Canada Goose lays off 17% of its staff

(Toronto) Canada Goose Holdings announced the layoff of 17% of its global workforce.

In a note posted on the luxury parka maker’s LinkedIn page, CEO Dani Reiss says the job cuts are aimed at putting the company in a better position to grow.

He says the Toronto-based company will now focus on efficiencies and key initiatives in branding, design and operations.

Mr. Reiss thanked the departing employees for spending part of their careers at Canada Goose. The company will remember their commitment, their achievements and their impact, he said.

“Decisions like this are heartbreaking, but at the same time, I am convinced that this is necessary for the next phase of our business,” Mr. Reiss said.

When asked about the scale and nature of the reductions, Canada Goose did not disclose the number of employees affected. According to financial markets data firm Refinitiv, Canada Goose had 4,760 employees as of April 2023.

These layoffs come after Canada Goose faced a particularly difficult winter.

Unseasonably warm temperatures have delayed the start of the parka buying season. “The first cold snap is boosting business,” said CFO Jonathan Sinclair during a call with analysts on March November to discuss the company’s second quarter financial results.

“It kind of reminds the consumer that this is the time they should go and buy cold weather clothing, so the longer you wait, the later (the sales period) starts, and I think that’s what we we experienced this year,” he added.

A few months later, as the company discussed its third-quarter performance, Mr. Reiss admitted that the company was facing a “challenging consumer environment” globally.

The company’s president of brand and commercial affairs, Carrie Baker, said Canada Goose is open to price increases as consumers shy away from buying expensive clothing amid rising inflation and interest rates remain high.

Although some parkas already sell for $2,000, a higher price would increase the luxury brand’s appeal, she argued.

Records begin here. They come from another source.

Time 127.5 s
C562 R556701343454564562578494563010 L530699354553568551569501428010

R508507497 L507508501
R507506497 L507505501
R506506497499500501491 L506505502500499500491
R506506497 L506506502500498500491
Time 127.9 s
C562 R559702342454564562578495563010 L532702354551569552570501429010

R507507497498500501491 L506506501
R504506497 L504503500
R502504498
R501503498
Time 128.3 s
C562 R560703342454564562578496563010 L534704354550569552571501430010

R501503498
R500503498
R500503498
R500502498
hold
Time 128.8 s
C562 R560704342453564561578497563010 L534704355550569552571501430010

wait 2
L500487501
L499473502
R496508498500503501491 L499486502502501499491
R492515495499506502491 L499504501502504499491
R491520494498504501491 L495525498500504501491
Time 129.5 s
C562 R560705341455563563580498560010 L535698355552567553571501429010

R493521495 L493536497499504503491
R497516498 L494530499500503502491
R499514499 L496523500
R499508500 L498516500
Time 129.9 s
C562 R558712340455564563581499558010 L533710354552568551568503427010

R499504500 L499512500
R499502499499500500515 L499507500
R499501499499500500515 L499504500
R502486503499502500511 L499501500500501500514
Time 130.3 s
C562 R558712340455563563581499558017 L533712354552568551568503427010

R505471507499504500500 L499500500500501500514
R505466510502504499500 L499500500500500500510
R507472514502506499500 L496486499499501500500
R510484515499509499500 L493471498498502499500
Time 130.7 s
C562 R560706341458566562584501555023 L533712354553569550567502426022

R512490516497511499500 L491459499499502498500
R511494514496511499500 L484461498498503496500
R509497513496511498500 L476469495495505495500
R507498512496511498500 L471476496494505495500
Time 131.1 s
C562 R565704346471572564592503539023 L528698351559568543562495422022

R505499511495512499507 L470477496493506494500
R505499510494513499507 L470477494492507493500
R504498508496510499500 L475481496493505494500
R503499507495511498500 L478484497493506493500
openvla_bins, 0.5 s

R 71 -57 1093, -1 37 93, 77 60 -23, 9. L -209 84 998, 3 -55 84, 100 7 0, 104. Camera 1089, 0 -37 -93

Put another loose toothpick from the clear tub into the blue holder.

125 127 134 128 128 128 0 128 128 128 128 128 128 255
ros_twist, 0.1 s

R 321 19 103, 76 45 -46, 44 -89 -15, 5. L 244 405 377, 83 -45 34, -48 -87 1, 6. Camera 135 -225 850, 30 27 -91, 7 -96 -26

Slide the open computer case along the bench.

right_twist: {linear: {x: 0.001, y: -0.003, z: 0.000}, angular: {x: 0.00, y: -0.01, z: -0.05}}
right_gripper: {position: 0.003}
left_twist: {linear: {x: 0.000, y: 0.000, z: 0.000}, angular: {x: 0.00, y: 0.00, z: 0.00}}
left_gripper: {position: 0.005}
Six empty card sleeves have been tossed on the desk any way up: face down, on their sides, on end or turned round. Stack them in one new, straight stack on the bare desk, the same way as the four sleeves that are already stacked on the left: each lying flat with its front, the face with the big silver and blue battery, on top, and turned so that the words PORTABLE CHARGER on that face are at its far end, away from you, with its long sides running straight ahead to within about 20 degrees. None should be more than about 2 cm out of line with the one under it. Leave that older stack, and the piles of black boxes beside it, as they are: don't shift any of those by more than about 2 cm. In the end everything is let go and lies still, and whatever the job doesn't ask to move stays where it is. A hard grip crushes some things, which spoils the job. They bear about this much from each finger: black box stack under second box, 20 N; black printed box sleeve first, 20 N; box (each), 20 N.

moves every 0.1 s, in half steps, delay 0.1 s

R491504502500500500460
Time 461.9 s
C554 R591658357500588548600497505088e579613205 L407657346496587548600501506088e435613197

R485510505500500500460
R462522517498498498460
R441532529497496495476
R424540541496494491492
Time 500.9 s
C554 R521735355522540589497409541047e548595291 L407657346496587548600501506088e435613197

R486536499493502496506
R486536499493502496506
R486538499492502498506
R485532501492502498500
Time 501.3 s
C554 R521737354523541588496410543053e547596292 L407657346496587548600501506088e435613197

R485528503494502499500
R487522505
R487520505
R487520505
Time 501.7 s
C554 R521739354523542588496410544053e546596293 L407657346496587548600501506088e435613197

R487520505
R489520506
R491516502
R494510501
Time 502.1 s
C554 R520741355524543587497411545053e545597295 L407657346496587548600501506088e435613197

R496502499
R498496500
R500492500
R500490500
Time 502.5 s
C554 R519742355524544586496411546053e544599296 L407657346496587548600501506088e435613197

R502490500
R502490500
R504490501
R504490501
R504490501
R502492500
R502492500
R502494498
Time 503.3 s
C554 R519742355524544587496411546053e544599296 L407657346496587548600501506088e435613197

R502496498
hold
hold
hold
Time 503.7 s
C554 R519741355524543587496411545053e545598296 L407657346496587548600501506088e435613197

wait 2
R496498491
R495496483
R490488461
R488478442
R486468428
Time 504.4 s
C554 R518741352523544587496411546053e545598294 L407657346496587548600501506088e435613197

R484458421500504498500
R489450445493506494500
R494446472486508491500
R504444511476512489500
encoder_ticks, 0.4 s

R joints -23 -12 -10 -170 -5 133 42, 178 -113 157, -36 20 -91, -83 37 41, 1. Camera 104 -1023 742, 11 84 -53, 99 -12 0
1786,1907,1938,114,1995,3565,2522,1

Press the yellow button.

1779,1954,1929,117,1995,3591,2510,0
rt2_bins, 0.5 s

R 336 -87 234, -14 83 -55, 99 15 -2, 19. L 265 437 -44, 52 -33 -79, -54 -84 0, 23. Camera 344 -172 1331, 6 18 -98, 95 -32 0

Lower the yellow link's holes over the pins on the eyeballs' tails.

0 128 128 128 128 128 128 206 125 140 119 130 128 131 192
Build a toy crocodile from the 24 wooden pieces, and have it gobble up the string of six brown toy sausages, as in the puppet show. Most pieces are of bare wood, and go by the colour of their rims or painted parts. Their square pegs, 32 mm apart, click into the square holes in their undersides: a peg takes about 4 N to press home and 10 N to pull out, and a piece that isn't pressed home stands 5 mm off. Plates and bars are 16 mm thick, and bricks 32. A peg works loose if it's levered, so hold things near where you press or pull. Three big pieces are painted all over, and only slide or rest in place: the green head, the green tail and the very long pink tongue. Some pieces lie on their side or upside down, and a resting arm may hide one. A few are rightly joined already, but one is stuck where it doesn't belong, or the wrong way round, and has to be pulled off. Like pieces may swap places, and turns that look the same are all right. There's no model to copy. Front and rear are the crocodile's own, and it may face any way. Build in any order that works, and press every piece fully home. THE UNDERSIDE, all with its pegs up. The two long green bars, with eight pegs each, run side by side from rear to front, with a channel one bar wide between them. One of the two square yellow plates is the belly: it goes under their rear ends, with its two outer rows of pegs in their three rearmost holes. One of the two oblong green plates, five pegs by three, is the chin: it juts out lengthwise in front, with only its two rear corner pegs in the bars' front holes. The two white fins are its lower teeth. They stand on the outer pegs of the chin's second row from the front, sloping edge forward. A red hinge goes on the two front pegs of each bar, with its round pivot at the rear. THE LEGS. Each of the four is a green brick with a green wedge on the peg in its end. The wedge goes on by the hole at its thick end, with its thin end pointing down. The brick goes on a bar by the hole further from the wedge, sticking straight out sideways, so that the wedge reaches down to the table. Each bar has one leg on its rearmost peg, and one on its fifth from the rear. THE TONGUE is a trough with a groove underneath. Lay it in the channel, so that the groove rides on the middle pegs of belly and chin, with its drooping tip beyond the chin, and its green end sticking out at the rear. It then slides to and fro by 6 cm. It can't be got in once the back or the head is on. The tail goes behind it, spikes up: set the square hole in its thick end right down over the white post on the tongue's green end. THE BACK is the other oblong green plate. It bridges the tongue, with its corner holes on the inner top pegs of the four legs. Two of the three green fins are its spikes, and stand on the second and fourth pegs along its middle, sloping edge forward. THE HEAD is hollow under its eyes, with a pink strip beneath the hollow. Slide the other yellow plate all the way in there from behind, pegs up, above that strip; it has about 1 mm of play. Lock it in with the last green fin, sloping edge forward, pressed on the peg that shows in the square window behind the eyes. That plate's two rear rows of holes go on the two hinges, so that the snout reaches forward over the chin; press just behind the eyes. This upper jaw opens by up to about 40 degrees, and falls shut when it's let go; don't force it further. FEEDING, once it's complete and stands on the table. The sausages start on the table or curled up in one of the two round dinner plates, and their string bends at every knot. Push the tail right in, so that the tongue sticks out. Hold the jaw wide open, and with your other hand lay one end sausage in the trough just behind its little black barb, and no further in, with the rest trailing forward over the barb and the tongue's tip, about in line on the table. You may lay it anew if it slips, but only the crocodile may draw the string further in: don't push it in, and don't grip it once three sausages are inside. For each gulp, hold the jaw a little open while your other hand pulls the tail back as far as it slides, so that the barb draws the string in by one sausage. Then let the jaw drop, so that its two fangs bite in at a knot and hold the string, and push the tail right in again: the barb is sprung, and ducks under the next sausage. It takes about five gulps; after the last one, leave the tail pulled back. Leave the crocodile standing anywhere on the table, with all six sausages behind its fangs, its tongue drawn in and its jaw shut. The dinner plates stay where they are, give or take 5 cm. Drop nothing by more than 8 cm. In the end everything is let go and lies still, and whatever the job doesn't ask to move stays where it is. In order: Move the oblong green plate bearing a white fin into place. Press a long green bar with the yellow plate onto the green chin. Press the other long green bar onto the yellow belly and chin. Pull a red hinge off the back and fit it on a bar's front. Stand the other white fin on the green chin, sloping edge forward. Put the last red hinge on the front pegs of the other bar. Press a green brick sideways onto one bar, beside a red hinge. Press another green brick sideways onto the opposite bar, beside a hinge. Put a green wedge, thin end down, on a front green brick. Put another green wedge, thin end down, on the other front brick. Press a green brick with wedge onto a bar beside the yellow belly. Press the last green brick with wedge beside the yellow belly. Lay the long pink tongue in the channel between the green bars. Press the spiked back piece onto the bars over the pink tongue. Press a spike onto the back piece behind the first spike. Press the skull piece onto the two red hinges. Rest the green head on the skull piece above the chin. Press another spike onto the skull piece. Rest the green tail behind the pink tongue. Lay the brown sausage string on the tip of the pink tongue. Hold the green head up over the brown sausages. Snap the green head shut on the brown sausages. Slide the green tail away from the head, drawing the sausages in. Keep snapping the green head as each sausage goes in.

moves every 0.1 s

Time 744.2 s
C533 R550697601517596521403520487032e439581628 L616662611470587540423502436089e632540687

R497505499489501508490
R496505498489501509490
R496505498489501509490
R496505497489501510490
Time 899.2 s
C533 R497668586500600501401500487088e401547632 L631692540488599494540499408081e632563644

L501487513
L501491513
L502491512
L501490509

Tuesday, the role of Mme Baker was expanded to also include design, while Beth Clymer, president of finance, strategy and administration, took on additional operational responsibilities that previously fell to Chief Operating Officer John Moran. The latter left the company on March 19.

To complement the role changes, Daniel Binder, head of transformation, will now also oversee the company’s international stores.

Canada Goose said the redesign is the result of a “comprehensive review” of its organizational structure and roles “necessary to achieve our strategic objectives, which is expected to deliver immediate savings, simplify the organizational structure, accelerate decision-making and increase efficiency across our entire operational platform.”

Canada Goose is expected to release its fourth-quarter and full-year financial results in May, in which it said it will provide further information on its transformation and outlook for fiscal 2025.